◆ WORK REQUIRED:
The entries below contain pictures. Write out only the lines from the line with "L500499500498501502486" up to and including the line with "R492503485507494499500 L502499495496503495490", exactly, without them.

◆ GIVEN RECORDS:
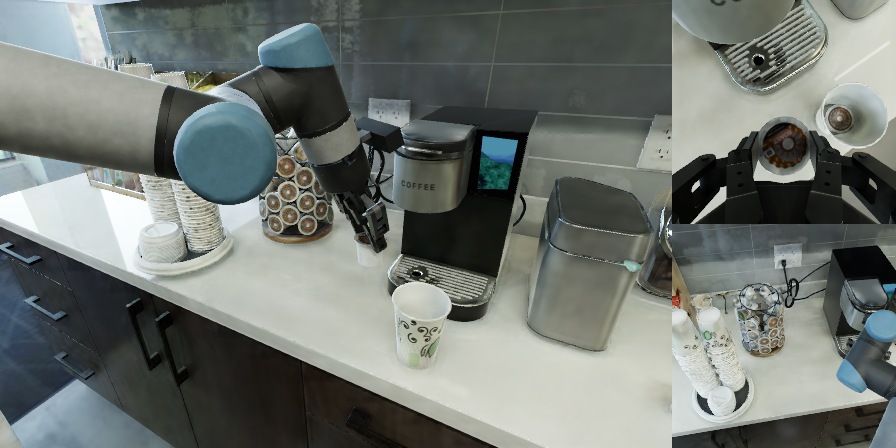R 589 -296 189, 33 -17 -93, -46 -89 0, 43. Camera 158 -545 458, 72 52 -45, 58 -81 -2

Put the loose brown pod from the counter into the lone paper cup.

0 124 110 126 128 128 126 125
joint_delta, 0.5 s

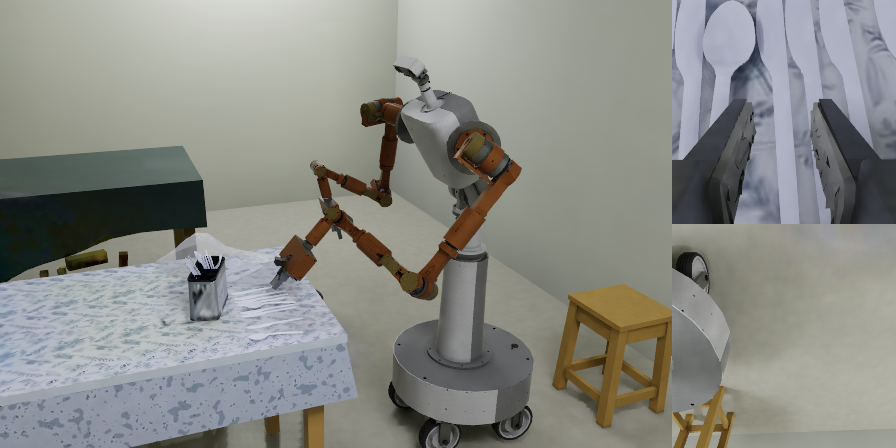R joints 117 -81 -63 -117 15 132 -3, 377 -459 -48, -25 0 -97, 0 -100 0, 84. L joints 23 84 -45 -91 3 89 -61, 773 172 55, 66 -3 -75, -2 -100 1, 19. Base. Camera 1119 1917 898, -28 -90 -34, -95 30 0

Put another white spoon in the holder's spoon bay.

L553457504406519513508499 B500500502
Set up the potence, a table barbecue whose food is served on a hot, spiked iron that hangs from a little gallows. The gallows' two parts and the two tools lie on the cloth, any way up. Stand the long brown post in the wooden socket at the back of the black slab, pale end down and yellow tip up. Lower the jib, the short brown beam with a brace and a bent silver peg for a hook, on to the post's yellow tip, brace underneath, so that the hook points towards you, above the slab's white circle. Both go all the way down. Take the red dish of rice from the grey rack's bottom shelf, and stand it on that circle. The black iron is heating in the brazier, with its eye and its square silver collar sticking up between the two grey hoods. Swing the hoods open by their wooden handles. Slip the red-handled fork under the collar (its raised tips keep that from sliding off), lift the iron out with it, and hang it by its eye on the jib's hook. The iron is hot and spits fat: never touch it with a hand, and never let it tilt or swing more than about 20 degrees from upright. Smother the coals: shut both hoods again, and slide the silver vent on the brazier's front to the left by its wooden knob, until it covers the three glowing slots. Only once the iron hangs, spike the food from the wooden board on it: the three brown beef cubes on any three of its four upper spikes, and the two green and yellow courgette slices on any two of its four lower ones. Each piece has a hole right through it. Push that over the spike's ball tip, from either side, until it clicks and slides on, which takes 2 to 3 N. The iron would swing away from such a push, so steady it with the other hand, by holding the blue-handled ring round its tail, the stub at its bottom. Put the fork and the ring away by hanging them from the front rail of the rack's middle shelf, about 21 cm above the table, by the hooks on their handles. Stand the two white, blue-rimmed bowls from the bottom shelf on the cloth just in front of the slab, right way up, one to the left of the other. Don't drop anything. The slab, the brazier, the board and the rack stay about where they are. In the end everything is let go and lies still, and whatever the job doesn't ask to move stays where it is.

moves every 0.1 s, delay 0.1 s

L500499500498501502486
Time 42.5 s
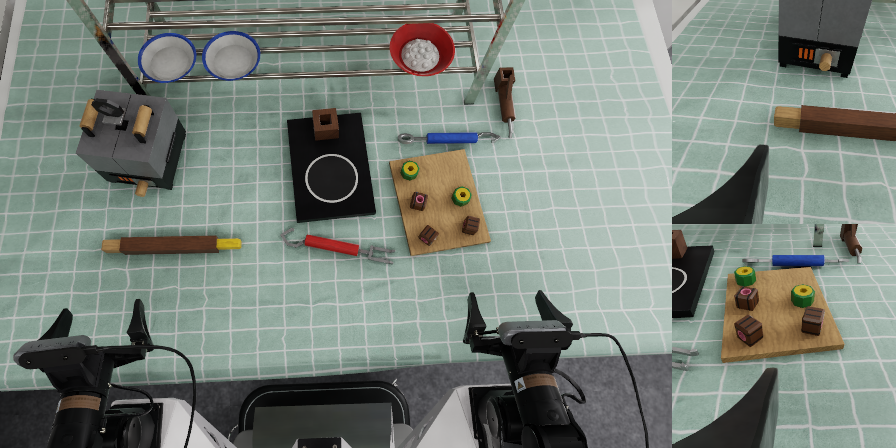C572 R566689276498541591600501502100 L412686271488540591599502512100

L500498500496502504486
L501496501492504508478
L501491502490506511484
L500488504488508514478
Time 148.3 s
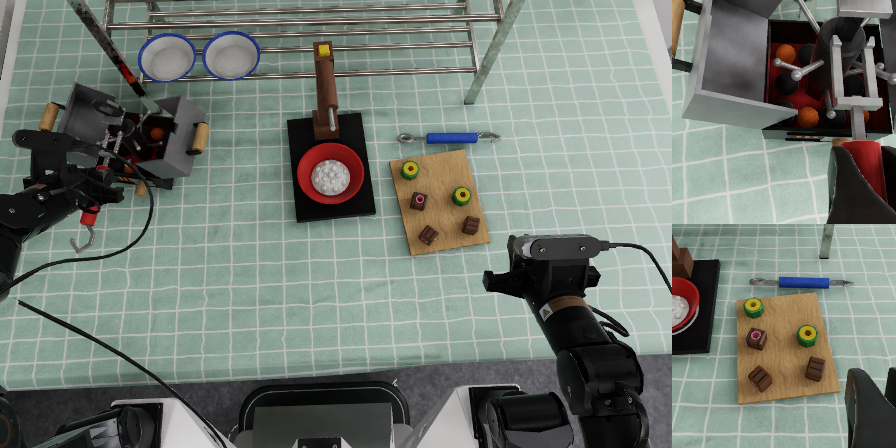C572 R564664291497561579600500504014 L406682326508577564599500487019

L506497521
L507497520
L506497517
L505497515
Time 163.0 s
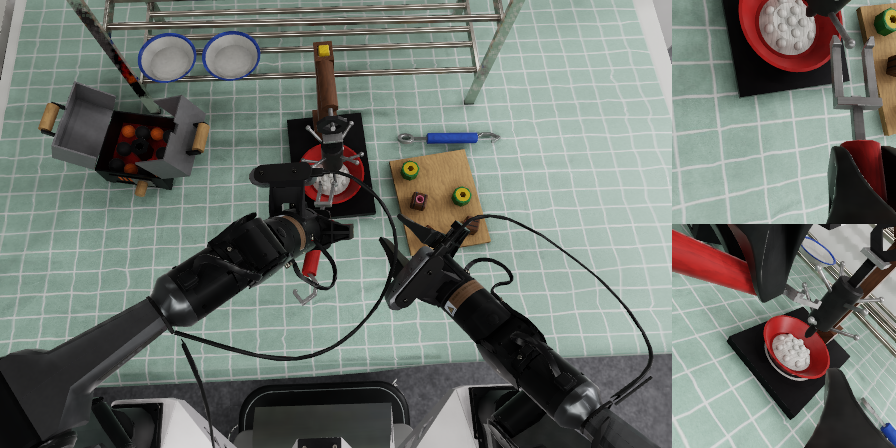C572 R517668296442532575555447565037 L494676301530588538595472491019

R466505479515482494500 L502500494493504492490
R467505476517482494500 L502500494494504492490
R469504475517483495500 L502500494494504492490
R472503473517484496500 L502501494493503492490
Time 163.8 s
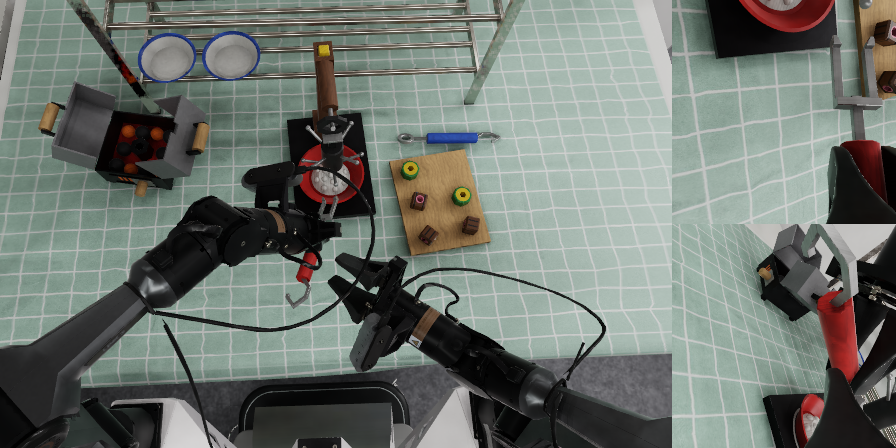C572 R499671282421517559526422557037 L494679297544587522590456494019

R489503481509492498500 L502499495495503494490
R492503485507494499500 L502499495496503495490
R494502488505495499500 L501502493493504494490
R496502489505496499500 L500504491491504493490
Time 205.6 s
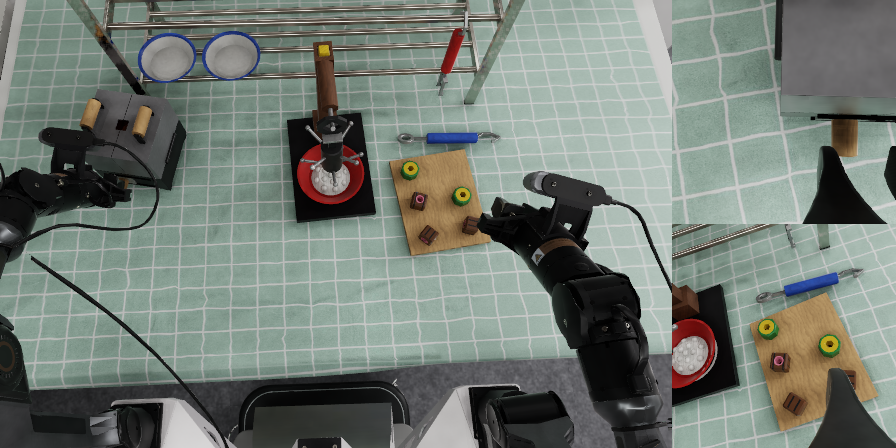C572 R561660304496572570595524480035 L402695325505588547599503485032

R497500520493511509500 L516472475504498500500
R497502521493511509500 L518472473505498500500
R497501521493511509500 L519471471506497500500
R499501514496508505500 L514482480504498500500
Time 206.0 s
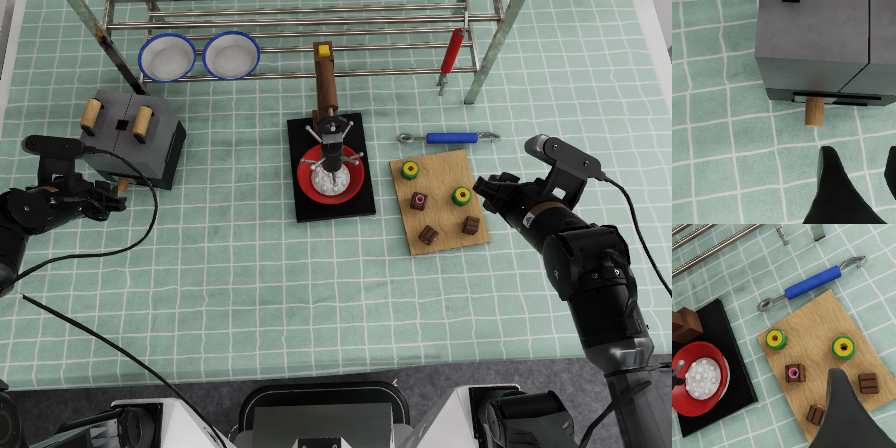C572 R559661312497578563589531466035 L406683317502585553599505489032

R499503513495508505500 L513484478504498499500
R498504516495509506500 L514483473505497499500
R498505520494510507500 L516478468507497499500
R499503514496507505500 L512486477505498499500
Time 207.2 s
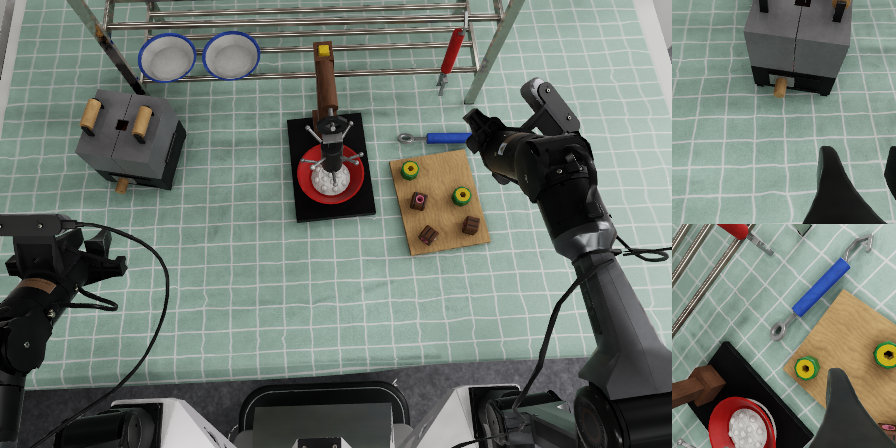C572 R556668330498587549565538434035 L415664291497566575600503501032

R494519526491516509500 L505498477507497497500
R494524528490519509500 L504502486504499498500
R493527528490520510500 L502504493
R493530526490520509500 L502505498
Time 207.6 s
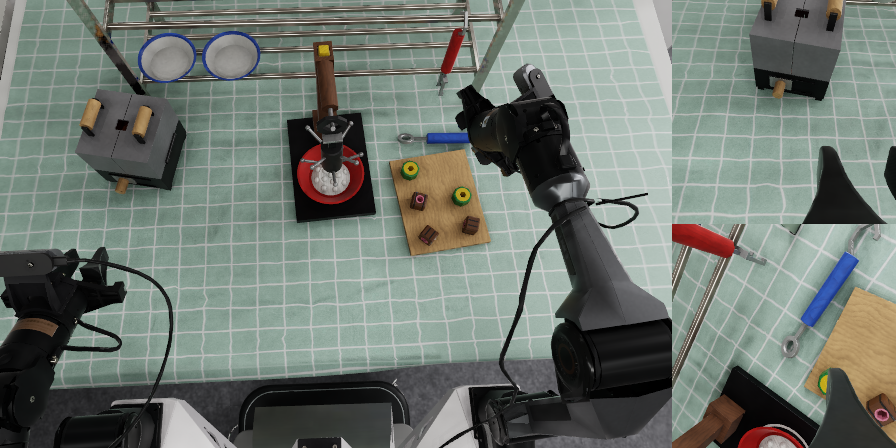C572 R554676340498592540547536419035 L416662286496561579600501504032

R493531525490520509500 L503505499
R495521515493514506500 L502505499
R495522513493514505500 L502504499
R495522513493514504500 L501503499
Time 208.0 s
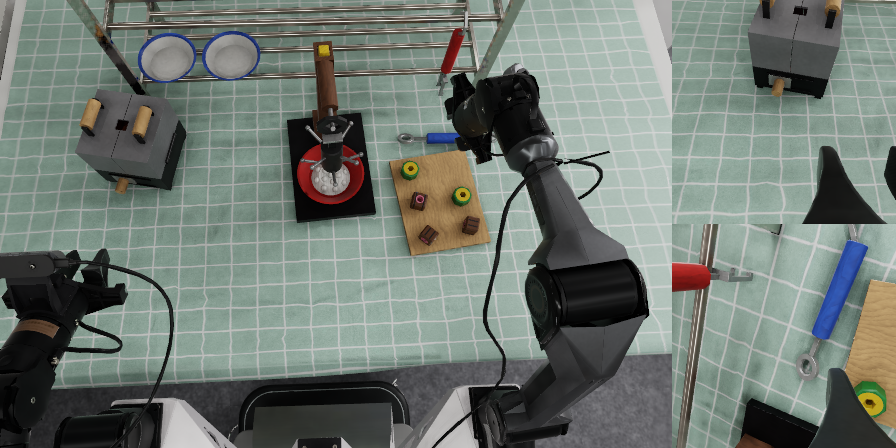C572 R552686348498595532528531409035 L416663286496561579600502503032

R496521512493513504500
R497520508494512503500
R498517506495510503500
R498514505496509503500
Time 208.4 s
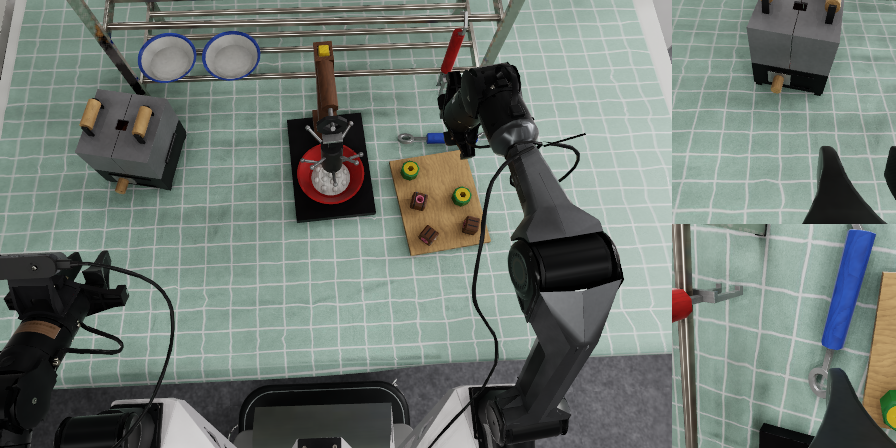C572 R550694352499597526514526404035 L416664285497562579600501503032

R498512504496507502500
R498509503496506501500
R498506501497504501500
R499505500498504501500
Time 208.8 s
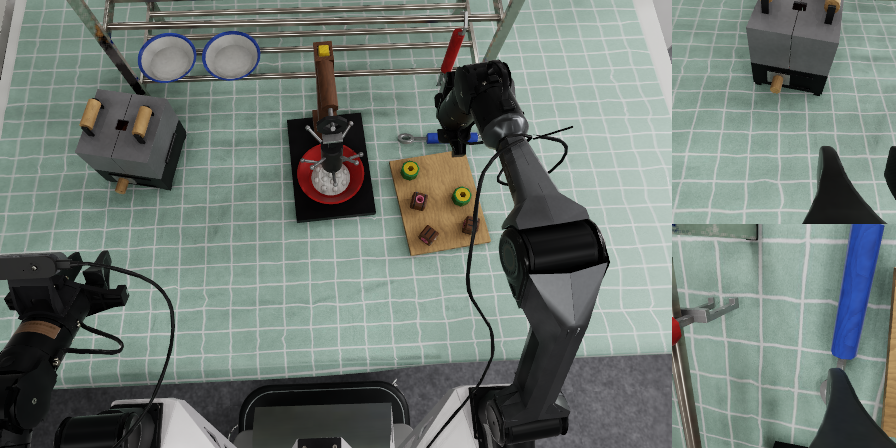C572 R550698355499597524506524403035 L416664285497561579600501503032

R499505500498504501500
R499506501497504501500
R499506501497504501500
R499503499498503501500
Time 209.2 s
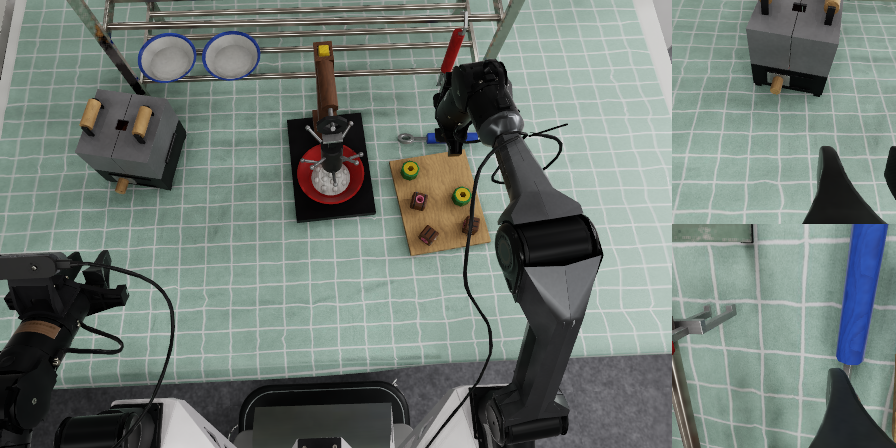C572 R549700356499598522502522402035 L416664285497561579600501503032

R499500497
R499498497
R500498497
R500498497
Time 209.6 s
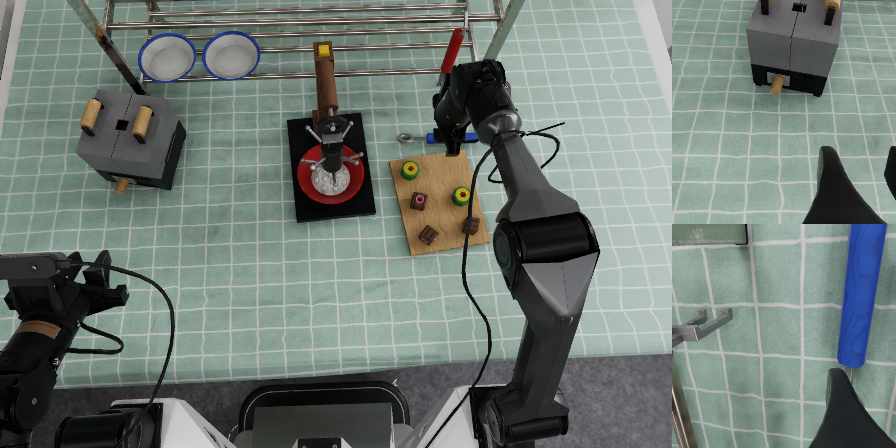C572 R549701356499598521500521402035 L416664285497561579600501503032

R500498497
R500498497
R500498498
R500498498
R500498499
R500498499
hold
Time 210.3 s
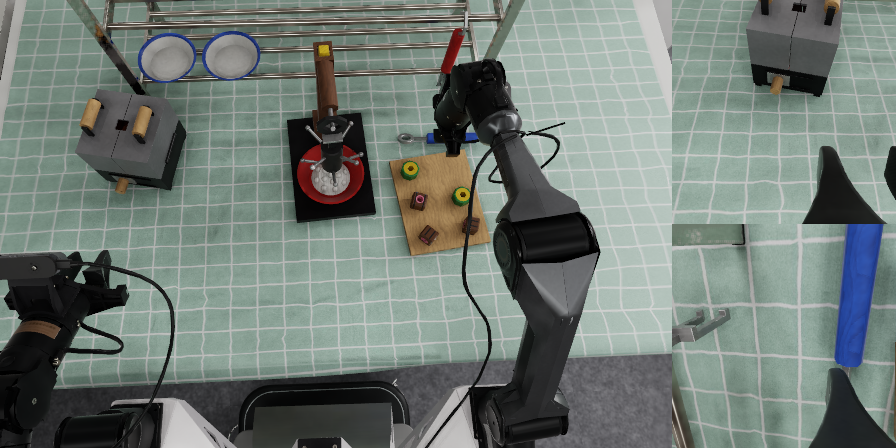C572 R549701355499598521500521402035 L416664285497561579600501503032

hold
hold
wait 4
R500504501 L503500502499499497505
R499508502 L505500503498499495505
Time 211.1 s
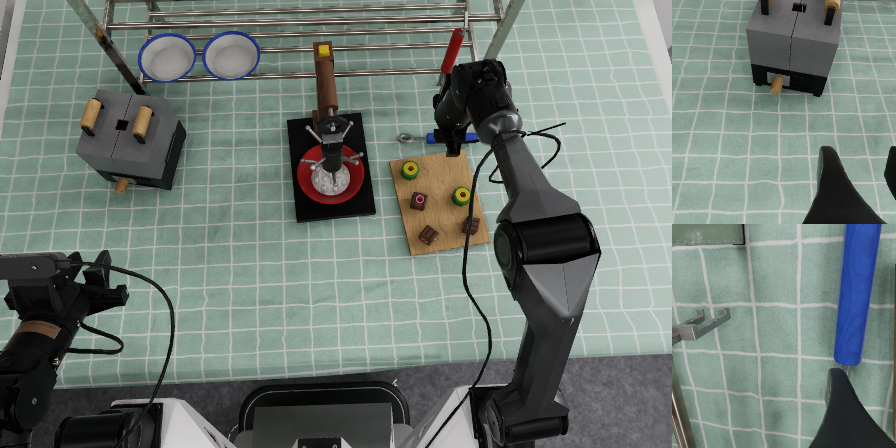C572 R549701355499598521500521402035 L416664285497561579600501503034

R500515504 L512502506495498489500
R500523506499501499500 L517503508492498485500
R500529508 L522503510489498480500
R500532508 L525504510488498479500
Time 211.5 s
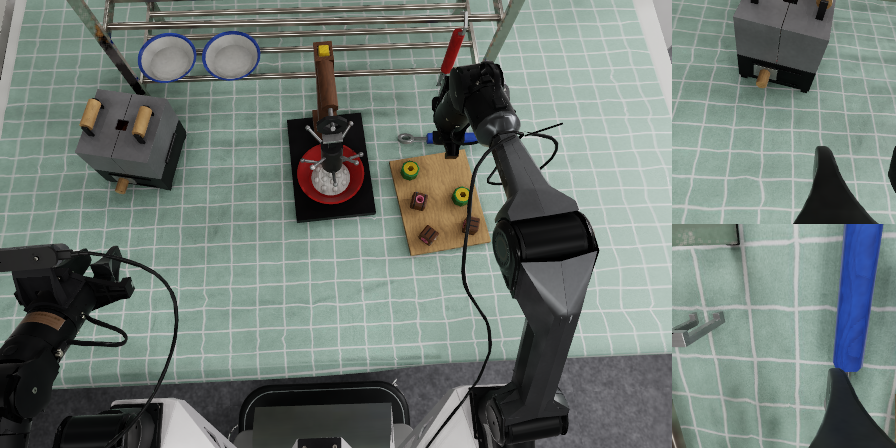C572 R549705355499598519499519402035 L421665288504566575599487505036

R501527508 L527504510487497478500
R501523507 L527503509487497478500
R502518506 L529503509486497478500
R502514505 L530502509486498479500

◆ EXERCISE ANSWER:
L500499500498501502486
Time 42.5 s
C572 R566689276498541591600501502100 L412686271488540591599502512100

L500498500496502504486
L501496501492504508478
L501491502490506511484
L500488504488508514478
Time 148.3 s
C572 R564664291497561579600500504014 L406682326508577564599500487019

L506497521
L507497520
L506497517
L505497515
Time 163.0 s
C572 R517668296442532575555447565037 L494676301530588538595472491019

R466505479515482494500 L502500494493504492490
R467505476517482494500 L502500494494504492490
R469504475517483495500 L502500494494504492490
R472503473517484496500 L502501494493503492490
Time 163.8 s
C572 R499671282421517559526422557037 L494679297544587522590456494019

R489503481509492498500 L502499495495503494490
R492503485507494499500 L502499495496503495490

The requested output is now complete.